Higher interest rates translate to less borrowing, more bad loans, and slower growth. Factoring in actual inflation (which has remained low) as well as higher employment than the Fed expected, Ozimek and Ferlez pump jobs, interest rate, and price data through Moody's macroeconomic model and estimate the premature rate hikes have cut U.S. annual growth by 0.4 percent to 0.8 percent as of the second quarter. In other words, the hikes have shaved one-eighth to one-fourth of a percentage point off the recent economic expansion — costing between 500,000 and 1,000,000 million jobs.

Are the economists crowing, "I told you so?" Ozimek was a "dove" on interest rates in early 2015, before the Fed started boosting rates. In 2016, he warned that the Fed has a history of overestimating the "natural" rate of unemployment and justifying interest-rate hikes that held back job growth and wage increases. (They acknowledge there are other Fed arguments for raising rates when it did — to help banks, or to regain leverage over the economy in advance of the next recession.)

But what's the damage, really?

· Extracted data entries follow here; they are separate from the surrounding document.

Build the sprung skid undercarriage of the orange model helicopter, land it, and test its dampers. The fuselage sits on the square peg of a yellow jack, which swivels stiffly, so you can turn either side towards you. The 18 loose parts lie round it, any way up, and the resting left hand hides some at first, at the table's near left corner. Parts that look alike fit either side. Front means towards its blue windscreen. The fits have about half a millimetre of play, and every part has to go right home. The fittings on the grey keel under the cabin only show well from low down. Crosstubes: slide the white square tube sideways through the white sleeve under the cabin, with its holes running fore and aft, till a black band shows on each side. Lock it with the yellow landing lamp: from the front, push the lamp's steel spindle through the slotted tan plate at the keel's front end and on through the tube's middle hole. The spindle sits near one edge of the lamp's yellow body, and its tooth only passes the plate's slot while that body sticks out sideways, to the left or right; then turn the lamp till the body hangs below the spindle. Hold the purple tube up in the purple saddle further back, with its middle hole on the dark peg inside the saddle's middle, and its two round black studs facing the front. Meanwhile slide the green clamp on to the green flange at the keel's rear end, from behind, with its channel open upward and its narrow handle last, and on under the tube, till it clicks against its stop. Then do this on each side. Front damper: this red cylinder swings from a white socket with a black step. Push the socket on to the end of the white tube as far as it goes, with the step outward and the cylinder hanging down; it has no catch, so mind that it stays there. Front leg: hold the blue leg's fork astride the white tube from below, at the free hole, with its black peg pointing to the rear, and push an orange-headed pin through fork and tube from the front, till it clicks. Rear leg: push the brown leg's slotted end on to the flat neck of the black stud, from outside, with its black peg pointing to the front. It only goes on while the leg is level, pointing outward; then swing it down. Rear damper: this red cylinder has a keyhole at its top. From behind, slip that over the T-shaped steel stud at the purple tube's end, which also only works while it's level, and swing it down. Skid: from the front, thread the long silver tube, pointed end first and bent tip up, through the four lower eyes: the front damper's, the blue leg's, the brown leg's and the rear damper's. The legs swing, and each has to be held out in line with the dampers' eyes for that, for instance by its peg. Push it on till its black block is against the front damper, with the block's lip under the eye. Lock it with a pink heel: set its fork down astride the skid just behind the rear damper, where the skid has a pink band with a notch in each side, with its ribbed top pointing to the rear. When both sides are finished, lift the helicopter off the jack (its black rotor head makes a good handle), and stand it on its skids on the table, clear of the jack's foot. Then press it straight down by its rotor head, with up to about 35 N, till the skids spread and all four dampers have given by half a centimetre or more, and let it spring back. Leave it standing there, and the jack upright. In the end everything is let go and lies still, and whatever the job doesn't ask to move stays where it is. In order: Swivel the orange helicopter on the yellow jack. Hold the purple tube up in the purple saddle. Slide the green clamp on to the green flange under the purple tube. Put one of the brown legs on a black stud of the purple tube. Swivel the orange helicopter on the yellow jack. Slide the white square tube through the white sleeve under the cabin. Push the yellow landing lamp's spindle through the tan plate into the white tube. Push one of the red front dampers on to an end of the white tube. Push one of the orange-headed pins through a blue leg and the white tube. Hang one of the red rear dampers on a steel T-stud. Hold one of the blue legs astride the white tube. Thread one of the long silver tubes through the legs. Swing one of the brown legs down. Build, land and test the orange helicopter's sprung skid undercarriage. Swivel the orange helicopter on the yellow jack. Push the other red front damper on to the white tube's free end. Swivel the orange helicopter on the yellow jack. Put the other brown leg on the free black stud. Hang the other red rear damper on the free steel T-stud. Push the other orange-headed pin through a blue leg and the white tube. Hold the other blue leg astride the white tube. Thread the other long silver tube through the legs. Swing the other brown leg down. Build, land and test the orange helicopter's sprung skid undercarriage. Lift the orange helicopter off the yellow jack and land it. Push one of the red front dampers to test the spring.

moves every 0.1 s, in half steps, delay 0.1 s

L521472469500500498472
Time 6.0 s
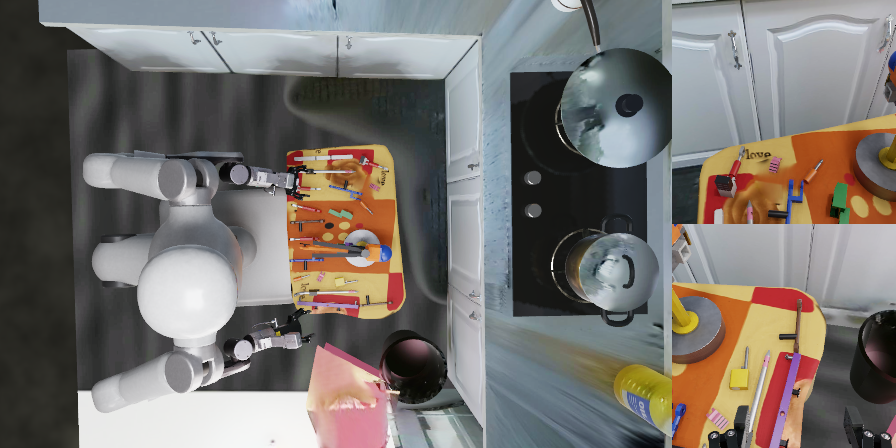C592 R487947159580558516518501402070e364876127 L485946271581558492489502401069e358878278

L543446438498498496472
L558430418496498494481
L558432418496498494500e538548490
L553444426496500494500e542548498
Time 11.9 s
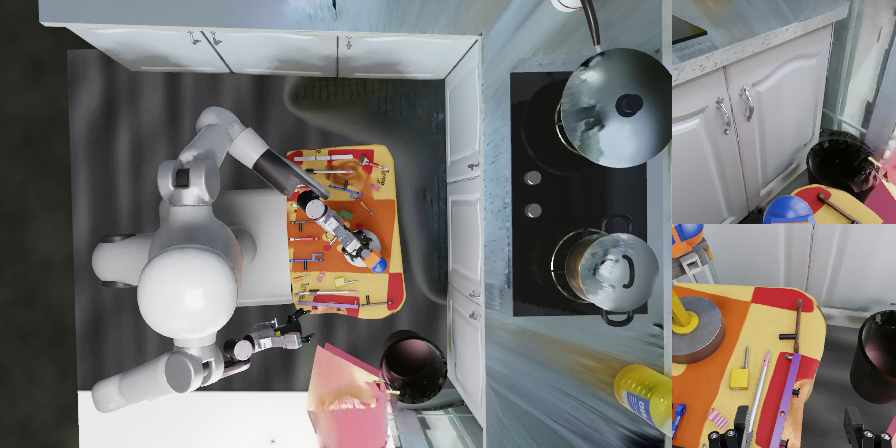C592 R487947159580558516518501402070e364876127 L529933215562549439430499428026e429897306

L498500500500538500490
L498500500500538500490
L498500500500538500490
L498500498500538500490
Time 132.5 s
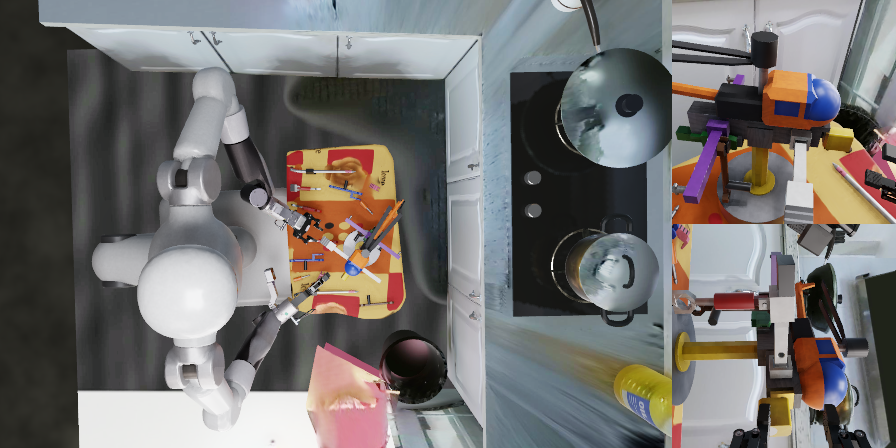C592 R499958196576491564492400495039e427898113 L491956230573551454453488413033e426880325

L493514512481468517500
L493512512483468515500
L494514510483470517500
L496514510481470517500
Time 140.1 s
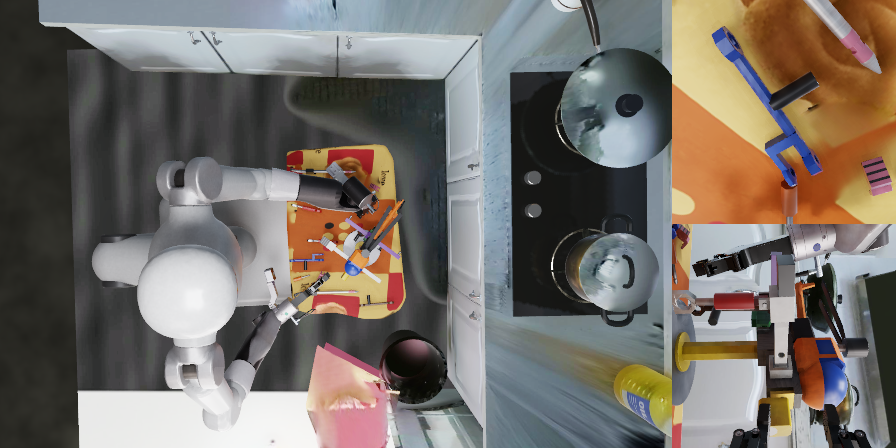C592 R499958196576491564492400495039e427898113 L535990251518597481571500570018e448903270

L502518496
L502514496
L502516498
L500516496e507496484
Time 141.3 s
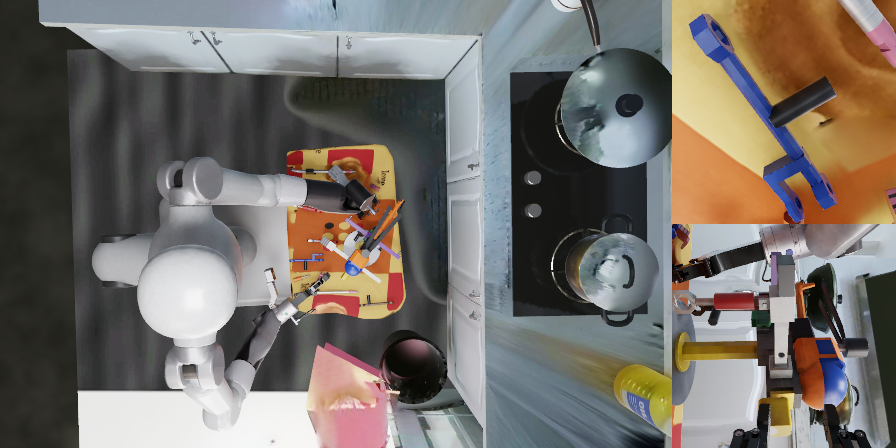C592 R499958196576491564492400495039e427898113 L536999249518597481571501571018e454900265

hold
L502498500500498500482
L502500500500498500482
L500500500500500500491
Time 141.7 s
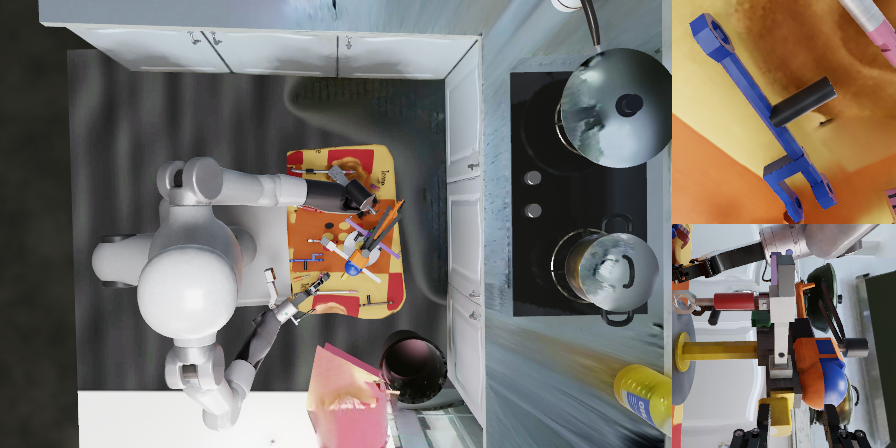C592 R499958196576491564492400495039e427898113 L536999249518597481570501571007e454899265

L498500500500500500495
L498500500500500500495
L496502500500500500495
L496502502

As President Trump likes to remind everyone, even with interest rates higher than a couple of years ago, the economy continues growing, and bosses continue hiring, and complaining they can't find enough young people willing to work at today's wages.

Still, "raising rates too soon is delaying a full recovery, which is not a good way to insulate the economy from a recession," Ozimek told me.

More broadly, he added, it’s a humbling lesson for bankers and policymakers who would manage the economy: “Monetary policy is an uncertain art and science,” even with hundreds of Fed economists, millions of company owners, and hundreds of millions of workers laboring to make sense of the complex money flows in a vast and growing nation with changing opportunities.